Asset sale at a discount to not attract capital gains tax
June, 23rd 2008

In a ruling that will help corporates planning to transfer capital assets to other companies at a cost price less than the market price, the Mumbai tax tribunal has held that tax cannot be levied on the capital gains that never accrued. The tribunal ruled against the income tax departments order that considered the difference between the transaction value and the prevailing market price as capital gains and levied tax on it.

This particular case involved shares transaction among two group companies of Essel at the cost price. The Mumbai Income Tax Appellate Tribunal (ITAT) held that the difference between the cost price and the prevailing market price cannot be construed as capital gains, if the shares were transferred at the cost price. In this case, the appellant is an investment company Rupee Finance & Management.

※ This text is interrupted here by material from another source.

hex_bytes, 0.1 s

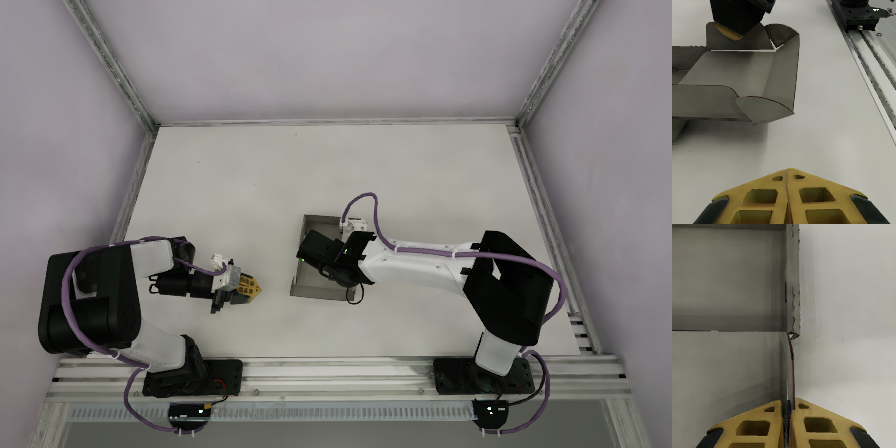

Under an MOU between the group companies, shares of a group company were transferred to another group company at a cost price. The cost price was less than the market price. The I-T department disregarded the transfer price and levied capital gains tax on the difference between market price and the cost price of shares. ITAT held that capital gains that never accrued in reality to a tax payer cannot be brought under capital gains tax. For computing capital gains, the transfer price of the capital asset is what the transferor actually receives for the assets that he transfers and it cannot include prevailing market price of asset which was never received by the taxpayer.

The tribunal observed that capital gain is to be computed as the difference between full value of consideration received or accruing as the result of the transfer of capital asset and not the fair value of capital asset so transferred.

The decision is significant as it will have a bearing on companies who for various reasons, transfer capital assets within the group companies at the cost price and not necessarily at the market price. For real estate, there are statutory provisions in the I-T Act in section 50C to regard the stamp duty value of the property as full value of consideration for computing capital gains unless the actual transfer value is more than such value.

This is an important ruling. So long as the transaction is bonafide and not a colourable device for tax avoidance, it would be only fair for the tax authorities not to dispute such transaction value to bring the difference between the cost price and market price to capital gains taxation, said Sanjay Sanghvi, tax director at law firm Khaitan & Co said.